Internal party battles are matters on public record. PM Turnbull is gone although active on public sphere. His long seat long held by Libs is gone. We have seen resignations from the party and public battles over what makes the ‘heart of the party’ and who defines it. Add to this, some in the Liberal ranks and their voters want to see gay and intersex rights extended beyond SSM law, who knows where the party will land.

The Labor Party was a strong SSM legalisation supporter and so far has escaped open internal divisions experienced on the other side of politics. So far it appears if it returns to office Labor will further extend those rights in sectors such as schools and perhaps beyond.

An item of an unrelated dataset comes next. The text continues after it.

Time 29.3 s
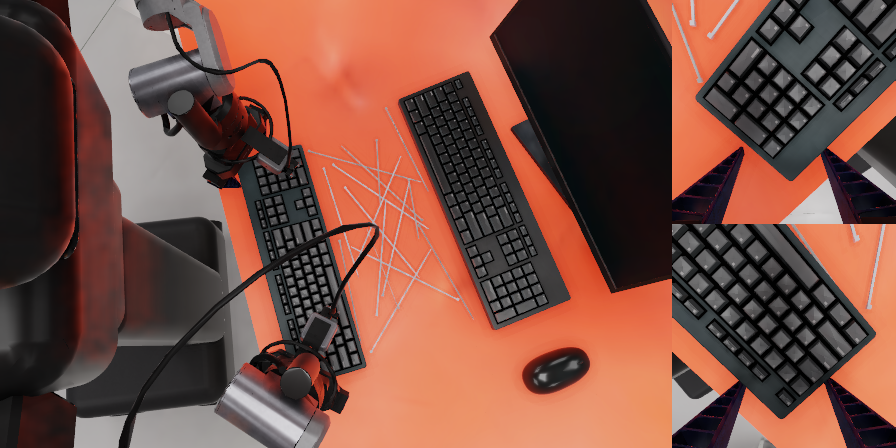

Labor seems to look at religion in humanistic or socially constructed terms. Like some of media commentators or even some  Christian ‘moderates’, Labor (perhaps in good faith) seems to see Christians schools as just engaging in discrimination by not showing willingness to recruit gay teachers in the future. There is lack of recognition here that Christian practices are way of life.

Another point of division is evident in some distinct Labor held seats. Official reports show that some key Labor electorates voted ‘no’ during SSM vote. The media and ABS reports include Blaxland, Watson in Western Sydney and McMahon electorates. We also know more Non-English speaking background people were likely to say ‘no’ compared to English-Speaking background Aussies.

Labor is ahead in Party preferred opinion polls by a significant margin. However, if elected, and once a full impact of revisions of federal and State laws flowing on from SSM start filtering down, it will just be a matter of time before those Labor voters are forced to evaluate their willingness to give up religious freedoms.

What Also Comes to Mind
As I have thought through these issues, some political and philosophical thinkers came to mind. What do they have to say about complex situations when you have competing ideas and traditions in need of adjudication? I thought of John Stuart Mill and how he approached the idea of Tyranny of the Majority. I have thought of civil and political rights and protections such as those discussed by contemporary writers such as Patrick Dunleavy. I couldn’t help but also look up T.H. Marshall and his citizenship thesis. And I took a little glimpse of Immanuel Kant.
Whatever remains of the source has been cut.